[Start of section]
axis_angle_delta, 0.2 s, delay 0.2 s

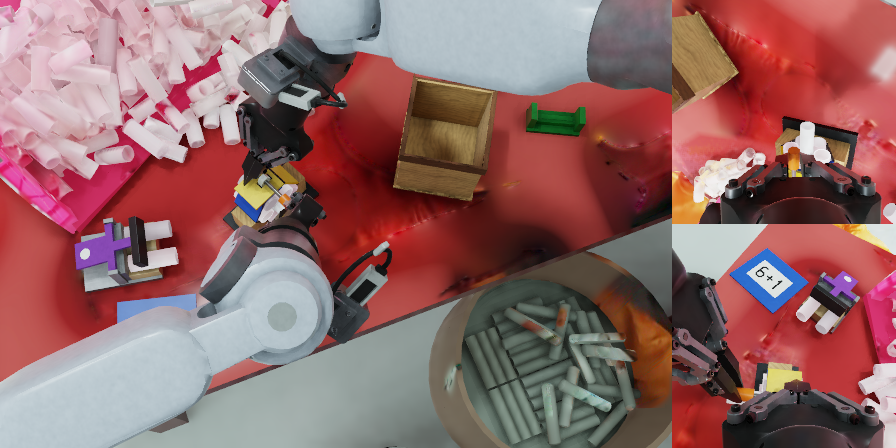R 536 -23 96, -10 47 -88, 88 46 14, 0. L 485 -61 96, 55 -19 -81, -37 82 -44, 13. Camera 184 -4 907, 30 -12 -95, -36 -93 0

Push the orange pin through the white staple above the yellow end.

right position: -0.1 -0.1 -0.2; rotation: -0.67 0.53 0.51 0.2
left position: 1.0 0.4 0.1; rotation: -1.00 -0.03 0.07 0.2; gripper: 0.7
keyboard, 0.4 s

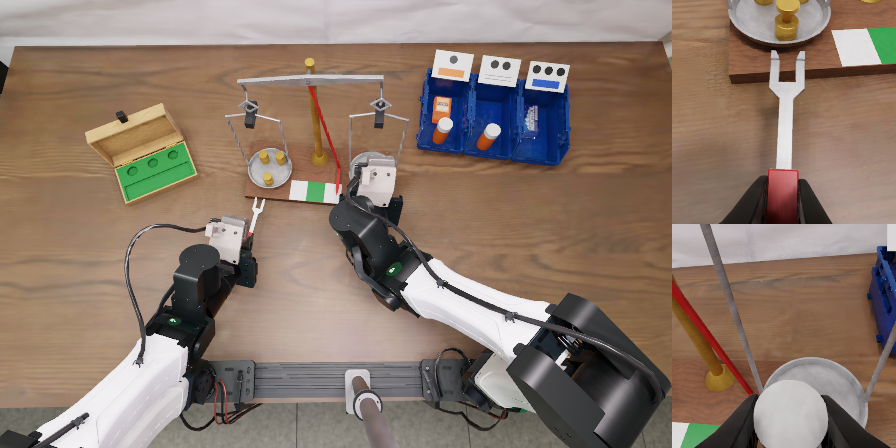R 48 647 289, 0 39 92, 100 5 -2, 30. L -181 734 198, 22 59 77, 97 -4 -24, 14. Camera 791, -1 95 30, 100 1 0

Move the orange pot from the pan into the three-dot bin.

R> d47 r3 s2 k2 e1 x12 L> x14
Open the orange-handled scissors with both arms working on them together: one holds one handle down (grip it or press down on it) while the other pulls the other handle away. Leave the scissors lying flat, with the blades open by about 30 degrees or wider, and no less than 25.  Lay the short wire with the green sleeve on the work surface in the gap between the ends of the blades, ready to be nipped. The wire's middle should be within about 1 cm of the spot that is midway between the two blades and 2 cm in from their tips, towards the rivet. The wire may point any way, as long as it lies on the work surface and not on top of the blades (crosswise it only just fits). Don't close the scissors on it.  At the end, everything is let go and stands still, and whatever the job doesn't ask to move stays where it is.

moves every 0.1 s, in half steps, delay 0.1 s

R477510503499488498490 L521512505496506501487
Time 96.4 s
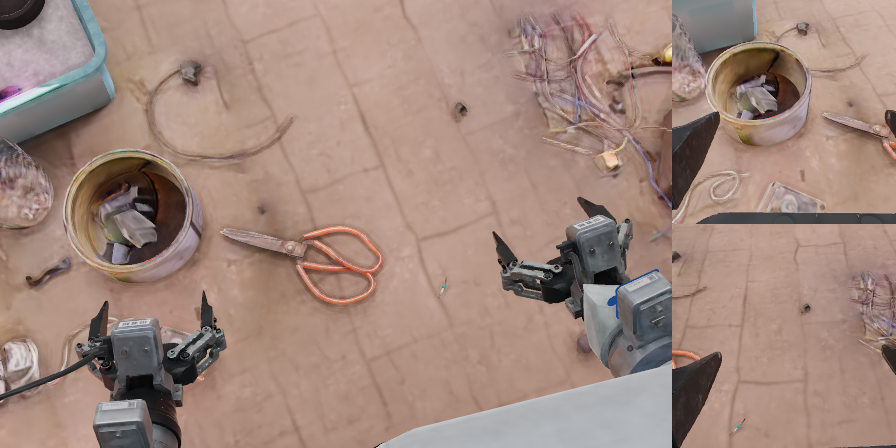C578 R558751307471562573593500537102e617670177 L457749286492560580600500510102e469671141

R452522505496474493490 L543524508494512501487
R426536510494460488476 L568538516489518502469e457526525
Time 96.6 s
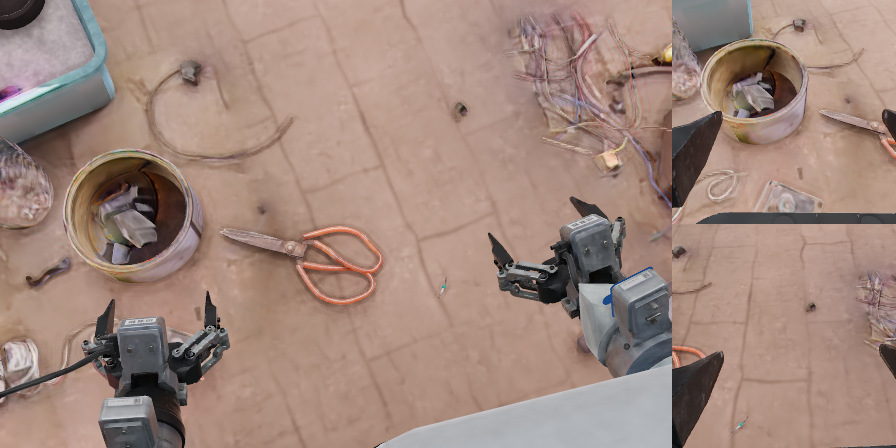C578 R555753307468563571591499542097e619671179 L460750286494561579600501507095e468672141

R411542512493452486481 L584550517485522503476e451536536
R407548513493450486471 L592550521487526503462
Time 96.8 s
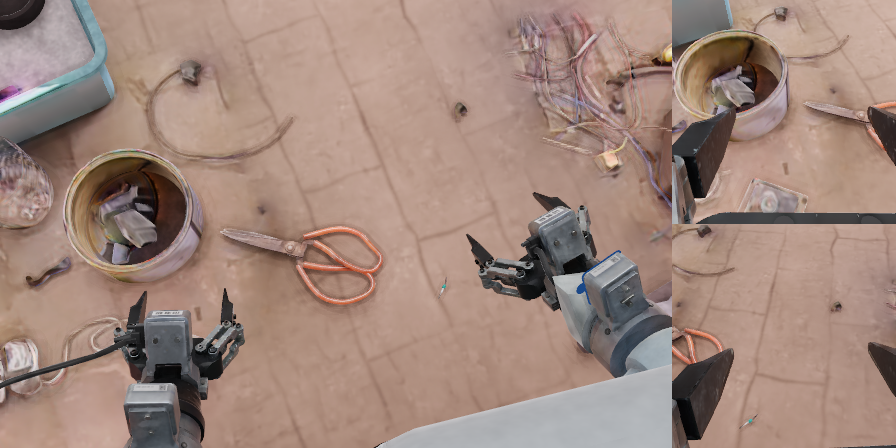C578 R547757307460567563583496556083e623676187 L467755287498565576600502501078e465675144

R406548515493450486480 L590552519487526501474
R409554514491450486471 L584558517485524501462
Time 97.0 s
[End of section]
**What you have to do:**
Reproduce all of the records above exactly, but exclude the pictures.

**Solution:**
axis_angle_delta, 0.2 s, delay 0.2 s

R 536 -23 96, -10 47 -88, 88 46 14, 0. L 485 -61 96, 55 -19 -81, -37 82 -44, 13. Camera 184 -4 907, 30 -12 -95, -36 -93 0

Push the orange pin through the white staple above the yellow end.

right position: -0.1 -0.1 -0.2; rotation: -0.67 0.53 0.51 0.2
left position: 1.0 0.4 0.1; rotation: -1.00 -0.03 0.07 0.2; gripper: 0.7
keyboard, 0.4 s

R 48 647 289, 0 39 92, 100 5 -2, 30. L -181 734 198, 22 59 77, 97 -4 -24, 14. Camera 791, -1 95 30, 100 1 0

Move the orange pot from the pan into the three-dot bin.

R> d47 r3 s2 k2 e1 x12 L> x14
Open the orange-handled scissors with both arms working on them together: one holds one handle down (grip it or press down on it) while the other pulls the other handle away. Leave the scissors lying flat, with the blades open by about 30 degrees or wider, and no less than 25.  Lay the short wire with the green sleeve on the work surface in the gap between the ends of the blades, ready to be nipped. The wire's middle should be within about 1 cm of the spot that is midway between the two blades and 2 cm in from their tips, towards the rivet. The wire may point any way, as long as it lies on the work surface and not on top of the blades (crosswise it only just fits). Don't close the scissors on it.  At the end, everything is let go and stands still, and whatever the job doesn't ask to move stays where it is.

moves every 0.1 s, in half steps, delay 0.1 s

R477510503499488498490 L521512505496506501487
Time 96.4 s
C578 R558751307471562573593500537102e617670177 L457749286492560580600500510102e469671141

R452522505496474493490 L543524508494512501487
R426536510494460488476 L568538516489518502469e457526525
Time 96.6 s
C578 R555753307468563571591499542097e619671179 L460750286494561579600501507095e468672141

R411542512493452486481 L584550517485522503476e451536536
R407548513493450486471 L592550521487526503462
Time 96.8 s
C578 R547757307460567563583496556083e623676187 L467755287498565576600502501078e465675144

R406548515493450486480 L590552519487526501474
R409554514491450486471 L584558517485524501462
Time 97.0 s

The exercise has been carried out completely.